Preheat the oven to 350F. Line an 8x8 or 9x9-inch baking dish with parchment paper.
In a high-speed blender, add the almonds and blend into a fine meal. Scrape under the blade to loosen anything stuck down there.
Add the milk, sugar, butter, cocoa powder, baking powder, salt, vanilla, and eggs. Blend until very smooth, scraping anything stuck to the sides as needed.
ransfer to the baking dish (the mixture will be very liquidy). Sprinkle the chocolate evenly over top (it may sink to the bottom, that’s fine!). Carefully transfer to the oven and bake for 30-35 minutes or until a knife comes out clean in the center. It’s best to let the cake cool completely before glazing so that it doesn’t stick/seep into the cake, but I’m never that patient so I just let it cool for an hour, then glaze it.
To make the glaze: In a medium microwavable bowl, add the chocolate chips and cream or coconut milk. Microwave in 15 second intervals, stirring thoroughly after each time, until smooth (usually takes two 15 second zaps). If the glaze is too runny, let it cool until it is more spreadable.

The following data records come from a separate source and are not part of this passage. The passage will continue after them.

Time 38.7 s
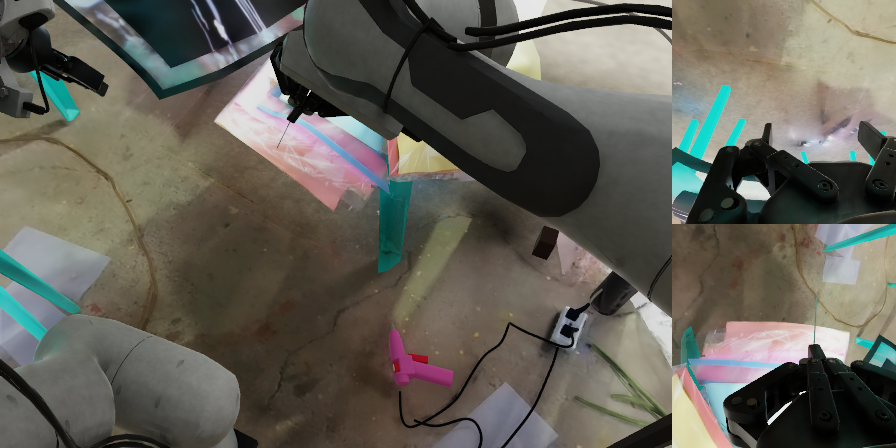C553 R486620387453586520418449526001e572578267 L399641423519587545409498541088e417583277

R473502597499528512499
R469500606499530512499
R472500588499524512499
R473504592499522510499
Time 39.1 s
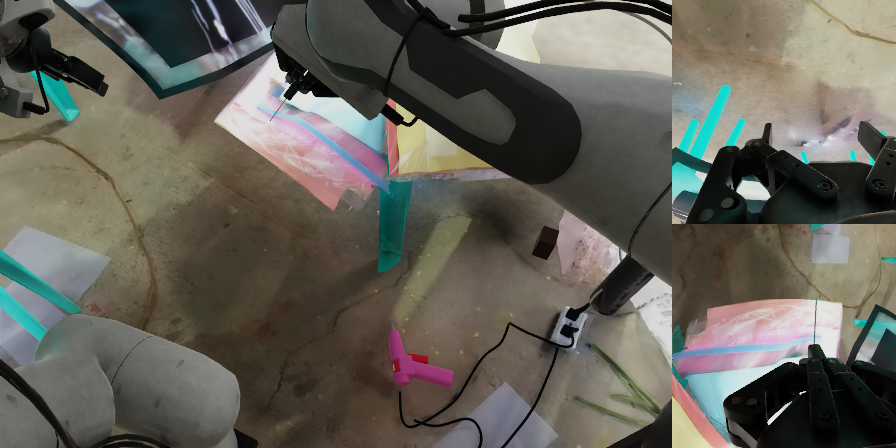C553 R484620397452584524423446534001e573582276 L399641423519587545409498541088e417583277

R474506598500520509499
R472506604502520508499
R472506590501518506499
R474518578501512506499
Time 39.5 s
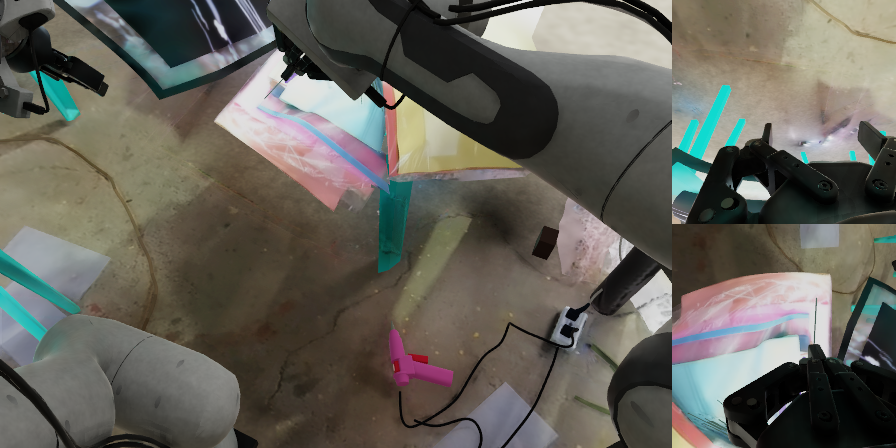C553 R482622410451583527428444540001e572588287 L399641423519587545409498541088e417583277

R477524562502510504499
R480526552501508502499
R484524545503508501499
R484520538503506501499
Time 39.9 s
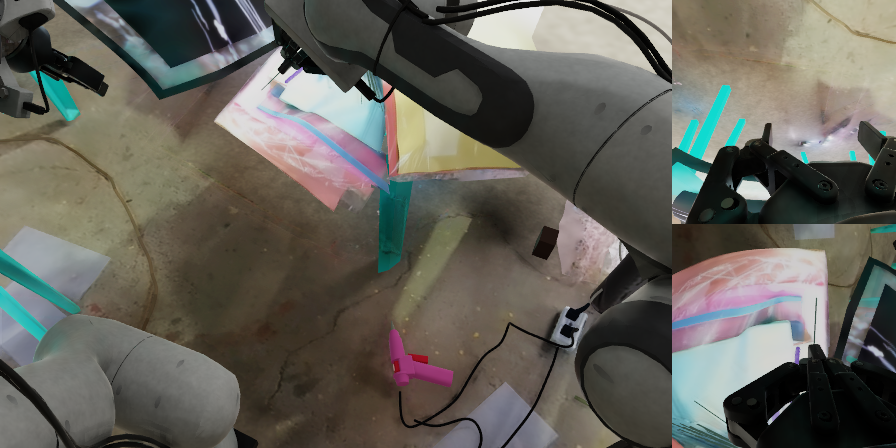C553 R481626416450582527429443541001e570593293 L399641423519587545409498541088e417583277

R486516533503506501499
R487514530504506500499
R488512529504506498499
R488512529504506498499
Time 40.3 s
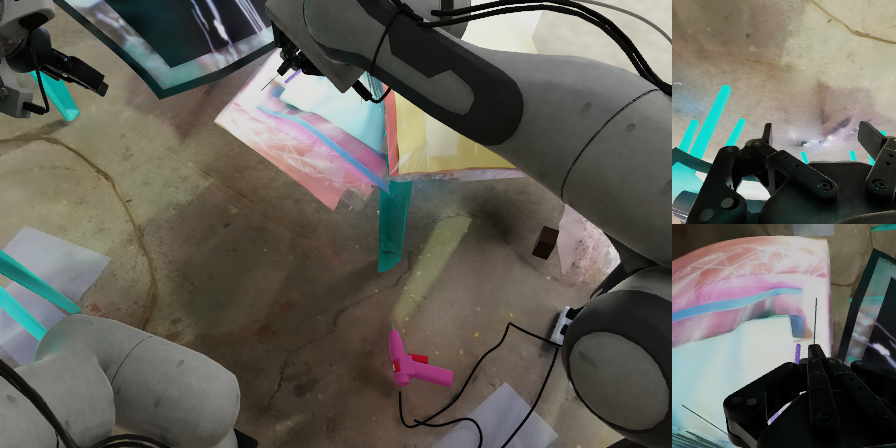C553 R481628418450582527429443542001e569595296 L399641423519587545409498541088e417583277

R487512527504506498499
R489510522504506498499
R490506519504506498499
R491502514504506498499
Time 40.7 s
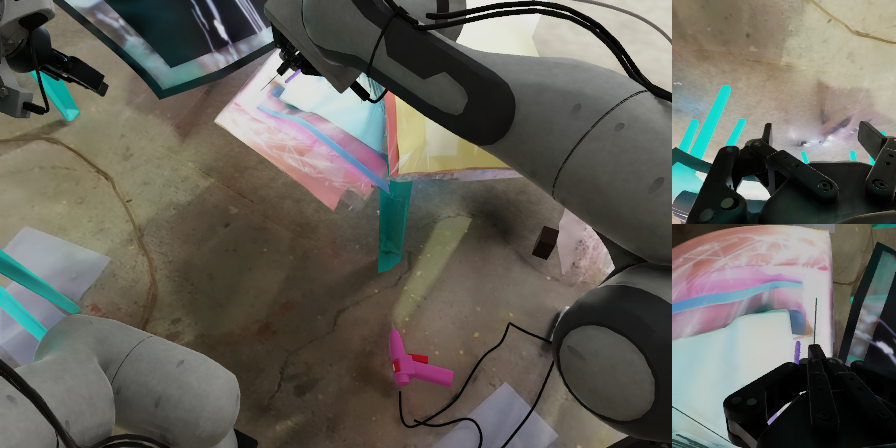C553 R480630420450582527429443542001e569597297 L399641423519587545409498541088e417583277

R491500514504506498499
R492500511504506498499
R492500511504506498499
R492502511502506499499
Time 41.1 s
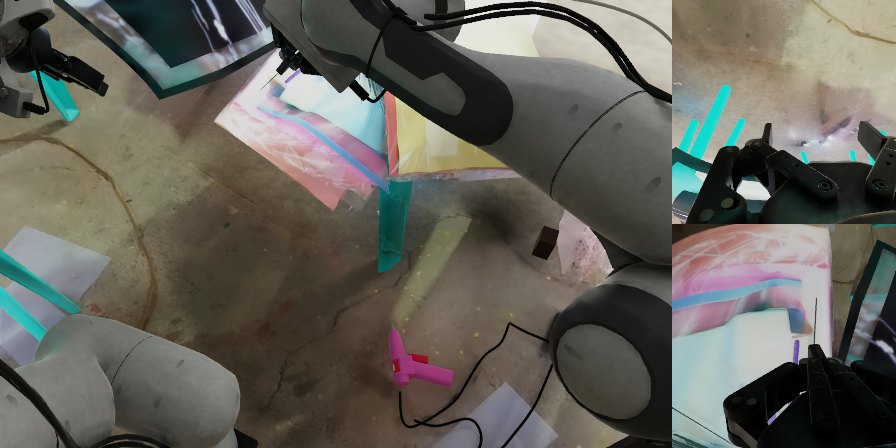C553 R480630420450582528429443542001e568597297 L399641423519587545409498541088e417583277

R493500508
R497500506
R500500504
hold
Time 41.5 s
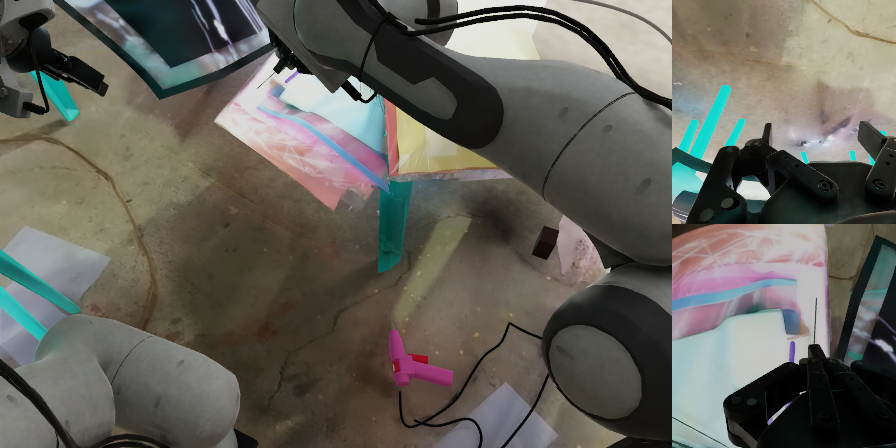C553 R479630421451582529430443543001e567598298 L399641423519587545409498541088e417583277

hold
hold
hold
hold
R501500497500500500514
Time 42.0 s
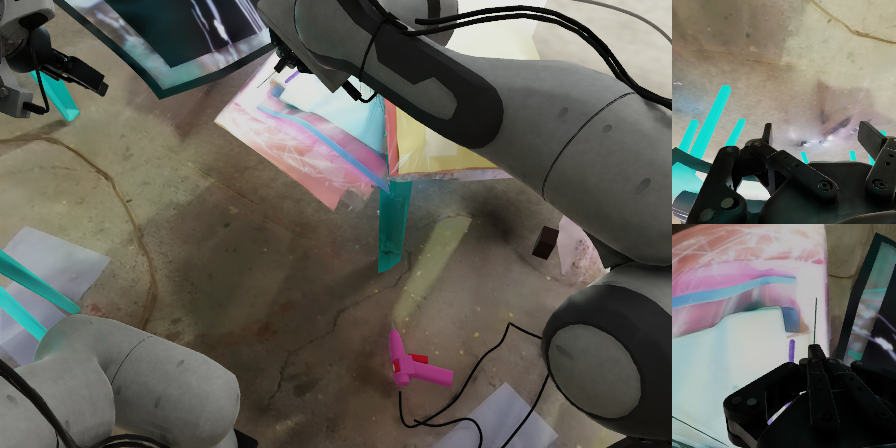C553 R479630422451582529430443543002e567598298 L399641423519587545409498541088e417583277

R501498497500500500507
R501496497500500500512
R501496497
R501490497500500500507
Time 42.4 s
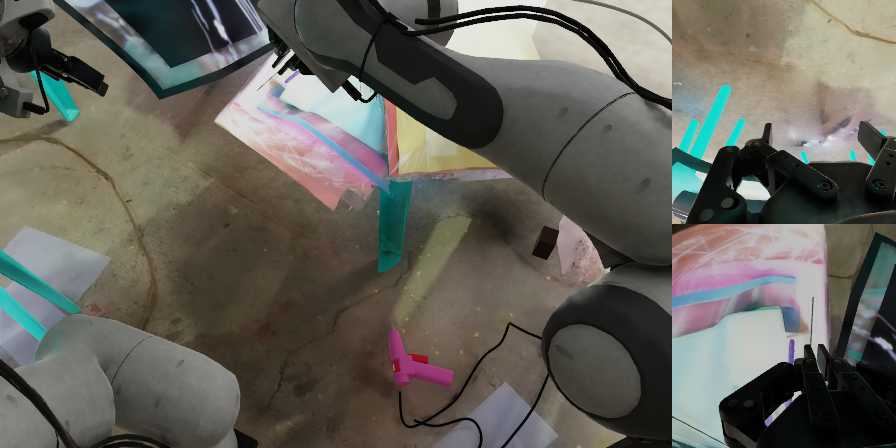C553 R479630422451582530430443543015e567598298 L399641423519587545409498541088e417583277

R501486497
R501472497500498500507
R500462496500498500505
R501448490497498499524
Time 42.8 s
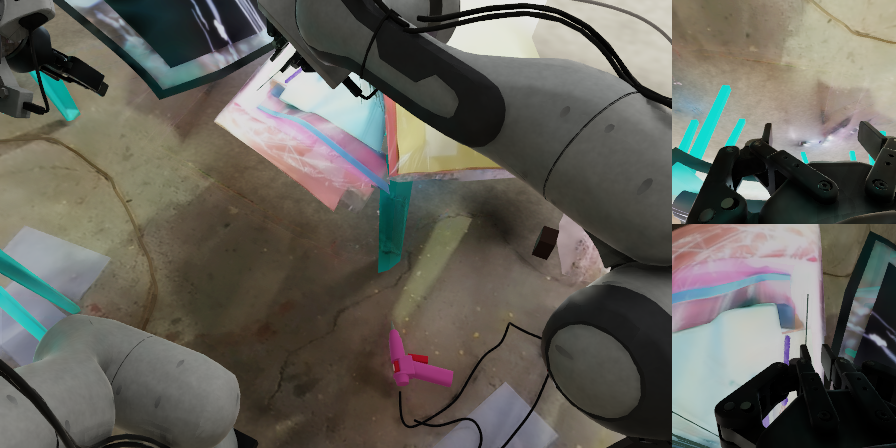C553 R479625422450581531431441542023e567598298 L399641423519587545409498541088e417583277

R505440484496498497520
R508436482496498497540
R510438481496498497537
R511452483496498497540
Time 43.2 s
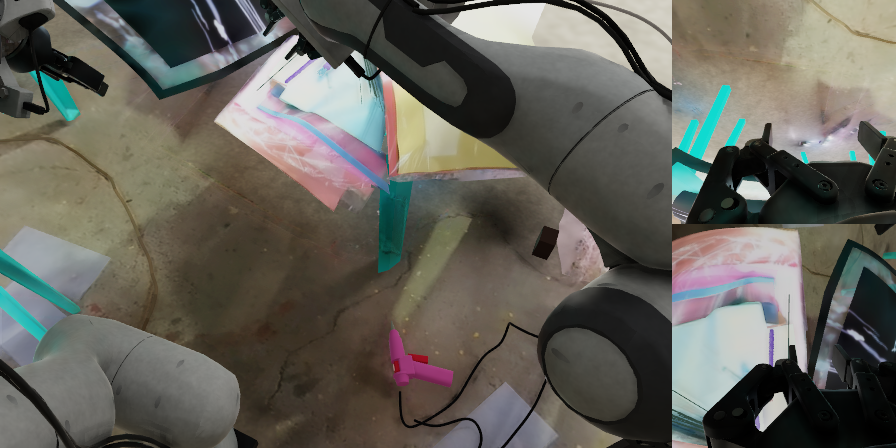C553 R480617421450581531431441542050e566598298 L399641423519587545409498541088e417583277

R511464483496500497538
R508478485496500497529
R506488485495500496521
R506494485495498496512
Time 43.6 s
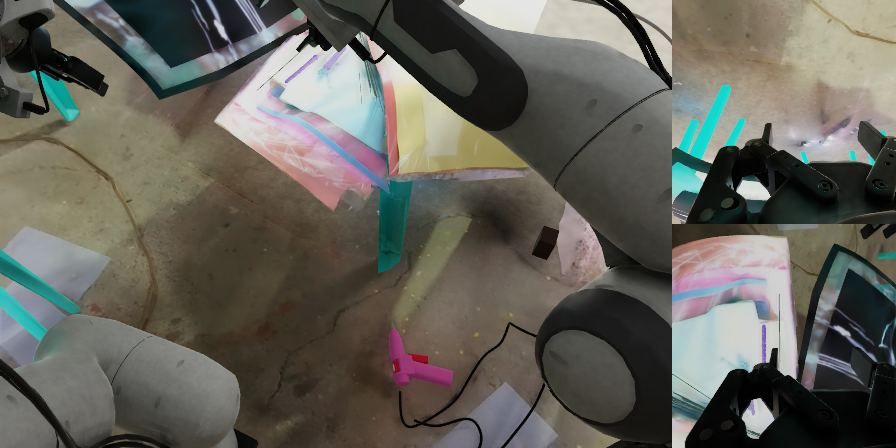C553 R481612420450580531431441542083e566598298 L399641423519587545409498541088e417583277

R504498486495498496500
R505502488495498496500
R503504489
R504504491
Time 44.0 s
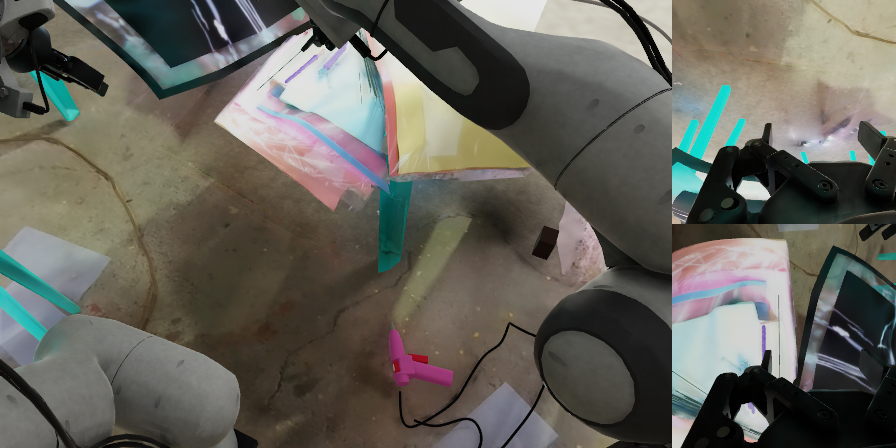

Transfer the glaze in the center of the cooled cake and spread around with the back of a spoon or rubber spatula. Top immediately with your desired toppings so that they stick. You can slice it right away, but it’s best to let the glaze cool off/solidify, about 15-30 minutes longer if you can wait!
We liked the cake best cold straight out of the fridge for a fudgier texture.